Vienna officials have pushed hard for developers to build sidewalks, because the cost of constructing them tends to escalate much higher than the interest rates being paid on escrowed funds, said Planning Commission member David Miller.

“I can’t think of a time recently when we’ve said, ‘Don’t build it,’” he said. “I think we have the best of all scenarios. We have the ability to force [developers] to dedicate land.”

The Vienna Town Council will take up the proposed ordinance amendments at a future meeting.

While some developers in town submitted a letter opposing the proposals, residents who testified at the Planning Commission’s public hearing were strongly supportive.

Catherine Hardman, who lives on Lewis Street, N.W., urged town officials not to waive sidewalk construction without good cause.

“Sidewalks change a neighborhood very quickly,” she said.

Sidewalks increase pedestrian safety, help students walking to bus stops and school, and create a sense of community, said Brian Land, who lives along Ridge Road, S.W.

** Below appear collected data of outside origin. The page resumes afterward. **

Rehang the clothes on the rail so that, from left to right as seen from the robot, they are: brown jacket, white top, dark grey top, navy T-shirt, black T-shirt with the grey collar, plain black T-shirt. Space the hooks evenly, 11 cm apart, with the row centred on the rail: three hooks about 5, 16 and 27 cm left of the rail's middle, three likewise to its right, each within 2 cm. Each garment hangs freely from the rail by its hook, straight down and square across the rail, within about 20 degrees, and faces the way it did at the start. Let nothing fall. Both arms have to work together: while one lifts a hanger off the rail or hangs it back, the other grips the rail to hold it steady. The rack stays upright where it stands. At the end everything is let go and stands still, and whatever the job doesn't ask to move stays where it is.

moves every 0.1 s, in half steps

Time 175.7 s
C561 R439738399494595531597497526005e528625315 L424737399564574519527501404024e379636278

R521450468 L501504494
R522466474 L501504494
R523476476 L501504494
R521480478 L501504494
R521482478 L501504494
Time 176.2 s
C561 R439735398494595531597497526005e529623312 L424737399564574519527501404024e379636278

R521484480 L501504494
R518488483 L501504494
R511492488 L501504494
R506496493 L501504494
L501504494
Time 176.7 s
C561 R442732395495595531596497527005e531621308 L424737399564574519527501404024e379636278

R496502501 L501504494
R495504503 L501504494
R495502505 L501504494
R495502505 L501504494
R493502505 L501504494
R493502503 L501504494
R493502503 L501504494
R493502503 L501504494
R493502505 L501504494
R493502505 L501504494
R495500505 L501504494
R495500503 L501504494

Land said his neighborhood has a sidewalk on one side of the street and not the other, and the difference is stark.

“The sidewalk side is where everybody walks their dogs,” he said. “It’s where all the kids play and all the neighborhood conversation takes place.”

The Vienna master plan’s first goal is to complete the town’s walkway network, with sidewalks on both sides of all streets, said Planning Commission member Julie Hays.

“I feel that this is our opportunity to work toward these goals without the costs falling solely on the town,” Hays said.